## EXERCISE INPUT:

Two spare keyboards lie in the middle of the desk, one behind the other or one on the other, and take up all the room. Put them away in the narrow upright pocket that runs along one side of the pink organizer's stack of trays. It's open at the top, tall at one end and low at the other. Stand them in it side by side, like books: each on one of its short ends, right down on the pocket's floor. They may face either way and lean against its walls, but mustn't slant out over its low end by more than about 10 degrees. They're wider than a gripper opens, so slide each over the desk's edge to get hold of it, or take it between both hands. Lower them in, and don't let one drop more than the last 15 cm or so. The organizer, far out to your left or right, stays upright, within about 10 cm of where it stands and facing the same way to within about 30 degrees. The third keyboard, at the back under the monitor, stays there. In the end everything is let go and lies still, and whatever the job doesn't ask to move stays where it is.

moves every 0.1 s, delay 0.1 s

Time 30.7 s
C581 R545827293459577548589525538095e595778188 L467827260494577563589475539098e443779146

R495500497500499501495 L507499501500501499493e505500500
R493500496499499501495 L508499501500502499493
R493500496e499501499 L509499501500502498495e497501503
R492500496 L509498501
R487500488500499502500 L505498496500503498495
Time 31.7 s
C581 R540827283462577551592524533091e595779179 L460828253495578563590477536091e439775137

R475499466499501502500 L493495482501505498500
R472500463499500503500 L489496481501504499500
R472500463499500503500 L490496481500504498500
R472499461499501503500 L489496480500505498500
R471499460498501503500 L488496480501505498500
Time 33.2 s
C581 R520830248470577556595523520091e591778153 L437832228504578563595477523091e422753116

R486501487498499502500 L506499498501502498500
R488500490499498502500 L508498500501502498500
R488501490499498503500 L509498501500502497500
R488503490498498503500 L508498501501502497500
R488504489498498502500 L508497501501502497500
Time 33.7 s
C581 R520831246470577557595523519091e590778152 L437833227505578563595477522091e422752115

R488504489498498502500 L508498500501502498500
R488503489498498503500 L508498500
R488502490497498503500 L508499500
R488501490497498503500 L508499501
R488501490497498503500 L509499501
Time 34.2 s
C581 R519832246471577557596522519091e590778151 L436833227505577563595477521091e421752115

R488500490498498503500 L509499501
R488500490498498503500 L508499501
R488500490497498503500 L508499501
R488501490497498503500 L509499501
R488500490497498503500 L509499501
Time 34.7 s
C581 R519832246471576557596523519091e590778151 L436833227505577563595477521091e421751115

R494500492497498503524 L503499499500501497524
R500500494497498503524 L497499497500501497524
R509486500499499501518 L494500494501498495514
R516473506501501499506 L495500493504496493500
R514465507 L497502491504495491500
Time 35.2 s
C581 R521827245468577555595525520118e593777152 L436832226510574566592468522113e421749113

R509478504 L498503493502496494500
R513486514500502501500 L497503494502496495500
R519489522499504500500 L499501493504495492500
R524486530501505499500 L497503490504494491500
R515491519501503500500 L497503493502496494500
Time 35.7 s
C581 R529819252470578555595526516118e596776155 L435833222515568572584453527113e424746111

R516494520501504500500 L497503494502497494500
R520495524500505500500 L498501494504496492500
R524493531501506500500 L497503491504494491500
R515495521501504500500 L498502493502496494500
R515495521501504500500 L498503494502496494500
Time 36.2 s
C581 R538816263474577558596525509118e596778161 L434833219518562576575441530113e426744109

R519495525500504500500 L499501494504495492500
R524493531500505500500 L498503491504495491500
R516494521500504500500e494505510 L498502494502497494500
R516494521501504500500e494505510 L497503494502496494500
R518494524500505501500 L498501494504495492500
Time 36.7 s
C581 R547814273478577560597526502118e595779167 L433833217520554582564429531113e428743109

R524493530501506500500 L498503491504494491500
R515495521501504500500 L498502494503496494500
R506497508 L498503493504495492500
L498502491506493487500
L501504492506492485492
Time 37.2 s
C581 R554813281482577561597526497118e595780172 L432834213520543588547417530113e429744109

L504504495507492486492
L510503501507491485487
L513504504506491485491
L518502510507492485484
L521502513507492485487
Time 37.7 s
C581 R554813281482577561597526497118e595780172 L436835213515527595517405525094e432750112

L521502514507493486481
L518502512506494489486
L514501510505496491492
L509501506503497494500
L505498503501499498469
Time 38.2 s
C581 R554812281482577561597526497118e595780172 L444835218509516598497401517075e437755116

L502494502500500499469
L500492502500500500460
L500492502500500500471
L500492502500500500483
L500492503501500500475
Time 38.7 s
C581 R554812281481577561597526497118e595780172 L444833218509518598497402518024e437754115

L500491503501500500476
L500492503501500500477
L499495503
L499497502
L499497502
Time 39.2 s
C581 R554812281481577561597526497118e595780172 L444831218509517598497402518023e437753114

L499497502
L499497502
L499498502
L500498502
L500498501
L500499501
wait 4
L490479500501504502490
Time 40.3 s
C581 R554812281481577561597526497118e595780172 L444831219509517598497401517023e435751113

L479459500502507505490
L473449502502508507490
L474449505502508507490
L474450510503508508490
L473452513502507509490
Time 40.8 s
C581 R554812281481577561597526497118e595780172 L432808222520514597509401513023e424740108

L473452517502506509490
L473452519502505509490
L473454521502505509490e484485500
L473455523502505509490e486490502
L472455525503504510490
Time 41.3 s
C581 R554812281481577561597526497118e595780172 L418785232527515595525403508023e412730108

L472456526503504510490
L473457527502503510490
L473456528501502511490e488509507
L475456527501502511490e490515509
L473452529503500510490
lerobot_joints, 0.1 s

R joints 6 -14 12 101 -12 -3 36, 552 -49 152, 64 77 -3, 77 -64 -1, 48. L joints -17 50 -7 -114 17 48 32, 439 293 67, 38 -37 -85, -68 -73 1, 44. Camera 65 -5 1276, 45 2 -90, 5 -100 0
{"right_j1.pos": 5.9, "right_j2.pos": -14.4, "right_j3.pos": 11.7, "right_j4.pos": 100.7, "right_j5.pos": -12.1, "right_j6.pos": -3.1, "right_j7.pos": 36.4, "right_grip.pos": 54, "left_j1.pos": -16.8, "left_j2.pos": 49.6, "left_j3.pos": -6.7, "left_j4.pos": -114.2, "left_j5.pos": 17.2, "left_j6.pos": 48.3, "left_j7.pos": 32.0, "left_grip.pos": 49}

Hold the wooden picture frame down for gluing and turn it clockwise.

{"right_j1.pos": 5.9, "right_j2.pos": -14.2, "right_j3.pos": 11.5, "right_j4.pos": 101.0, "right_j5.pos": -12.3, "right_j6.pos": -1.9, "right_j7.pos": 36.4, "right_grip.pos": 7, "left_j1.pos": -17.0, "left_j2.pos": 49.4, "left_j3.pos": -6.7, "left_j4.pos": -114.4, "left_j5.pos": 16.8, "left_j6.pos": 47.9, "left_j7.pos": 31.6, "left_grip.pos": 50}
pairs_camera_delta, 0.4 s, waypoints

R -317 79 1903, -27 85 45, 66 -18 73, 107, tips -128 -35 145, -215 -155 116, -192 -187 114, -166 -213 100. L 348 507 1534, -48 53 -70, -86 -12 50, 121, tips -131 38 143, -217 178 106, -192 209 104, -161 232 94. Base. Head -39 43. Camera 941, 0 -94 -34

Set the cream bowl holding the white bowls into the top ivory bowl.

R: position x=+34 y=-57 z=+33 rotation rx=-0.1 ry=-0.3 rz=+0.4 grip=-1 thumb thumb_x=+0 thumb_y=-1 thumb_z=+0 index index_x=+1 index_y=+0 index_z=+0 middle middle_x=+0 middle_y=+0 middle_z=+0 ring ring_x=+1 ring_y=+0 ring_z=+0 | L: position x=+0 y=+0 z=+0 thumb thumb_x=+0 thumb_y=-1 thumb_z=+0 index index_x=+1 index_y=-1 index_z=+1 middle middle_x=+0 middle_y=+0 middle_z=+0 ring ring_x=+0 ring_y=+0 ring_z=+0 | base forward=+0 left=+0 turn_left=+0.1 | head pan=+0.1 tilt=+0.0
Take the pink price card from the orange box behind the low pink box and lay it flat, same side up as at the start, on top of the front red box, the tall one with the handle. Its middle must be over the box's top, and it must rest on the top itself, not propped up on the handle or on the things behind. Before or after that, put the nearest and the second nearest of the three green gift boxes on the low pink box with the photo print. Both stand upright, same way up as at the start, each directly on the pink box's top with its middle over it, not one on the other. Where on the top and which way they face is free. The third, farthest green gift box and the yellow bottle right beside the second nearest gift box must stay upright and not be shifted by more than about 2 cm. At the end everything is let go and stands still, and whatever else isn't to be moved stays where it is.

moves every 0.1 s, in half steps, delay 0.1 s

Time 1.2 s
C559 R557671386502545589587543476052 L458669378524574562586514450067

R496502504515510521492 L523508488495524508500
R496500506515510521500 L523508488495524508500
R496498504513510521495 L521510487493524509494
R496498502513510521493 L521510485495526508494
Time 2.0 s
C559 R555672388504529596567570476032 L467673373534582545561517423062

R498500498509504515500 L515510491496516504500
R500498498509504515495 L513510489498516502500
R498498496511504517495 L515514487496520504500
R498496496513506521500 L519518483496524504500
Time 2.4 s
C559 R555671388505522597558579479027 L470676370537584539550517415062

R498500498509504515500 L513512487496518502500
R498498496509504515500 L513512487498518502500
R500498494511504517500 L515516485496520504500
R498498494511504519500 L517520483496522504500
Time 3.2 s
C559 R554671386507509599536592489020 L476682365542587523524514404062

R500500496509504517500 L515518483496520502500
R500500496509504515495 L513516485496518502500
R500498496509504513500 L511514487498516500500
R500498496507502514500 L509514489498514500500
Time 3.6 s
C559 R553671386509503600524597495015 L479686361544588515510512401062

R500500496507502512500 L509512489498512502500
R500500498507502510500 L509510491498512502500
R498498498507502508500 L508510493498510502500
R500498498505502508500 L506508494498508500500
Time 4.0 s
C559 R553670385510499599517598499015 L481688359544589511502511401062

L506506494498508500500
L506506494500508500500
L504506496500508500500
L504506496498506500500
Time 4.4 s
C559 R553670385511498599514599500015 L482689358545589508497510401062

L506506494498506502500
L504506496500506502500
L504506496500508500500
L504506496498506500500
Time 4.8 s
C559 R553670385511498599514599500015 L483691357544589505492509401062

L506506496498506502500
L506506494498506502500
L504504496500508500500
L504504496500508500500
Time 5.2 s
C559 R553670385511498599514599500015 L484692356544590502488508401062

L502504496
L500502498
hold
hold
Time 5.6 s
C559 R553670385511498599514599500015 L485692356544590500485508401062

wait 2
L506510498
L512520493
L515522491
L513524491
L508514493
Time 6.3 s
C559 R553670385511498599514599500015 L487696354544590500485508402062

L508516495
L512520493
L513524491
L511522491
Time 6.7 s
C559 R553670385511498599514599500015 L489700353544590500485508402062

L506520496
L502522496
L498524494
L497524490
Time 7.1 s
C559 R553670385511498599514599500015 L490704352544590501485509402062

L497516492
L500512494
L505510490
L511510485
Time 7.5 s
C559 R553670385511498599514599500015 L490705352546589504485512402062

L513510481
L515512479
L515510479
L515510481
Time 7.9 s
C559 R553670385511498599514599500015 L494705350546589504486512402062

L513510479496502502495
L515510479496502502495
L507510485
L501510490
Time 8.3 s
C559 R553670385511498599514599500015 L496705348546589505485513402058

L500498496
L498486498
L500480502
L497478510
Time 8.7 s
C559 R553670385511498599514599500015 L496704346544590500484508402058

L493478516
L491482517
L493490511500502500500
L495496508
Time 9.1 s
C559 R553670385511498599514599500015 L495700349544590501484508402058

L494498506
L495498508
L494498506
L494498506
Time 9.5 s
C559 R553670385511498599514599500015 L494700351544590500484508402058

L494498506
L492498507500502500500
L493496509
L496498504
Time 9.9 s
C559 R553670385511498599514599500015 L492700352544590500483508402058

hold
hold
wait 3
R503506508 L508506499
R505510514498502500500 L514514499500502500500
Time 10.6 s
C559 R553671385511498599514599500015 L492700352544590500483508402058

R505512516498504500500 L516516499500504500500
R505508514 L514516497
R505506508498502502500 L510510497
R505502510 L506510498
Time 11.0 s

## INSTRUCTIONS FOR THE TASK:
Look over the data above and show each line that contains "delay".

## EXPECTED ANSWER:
moves every 0.1 s, delay 0.1 s
moves every 0.1 s, in half steps, delay 0.1 s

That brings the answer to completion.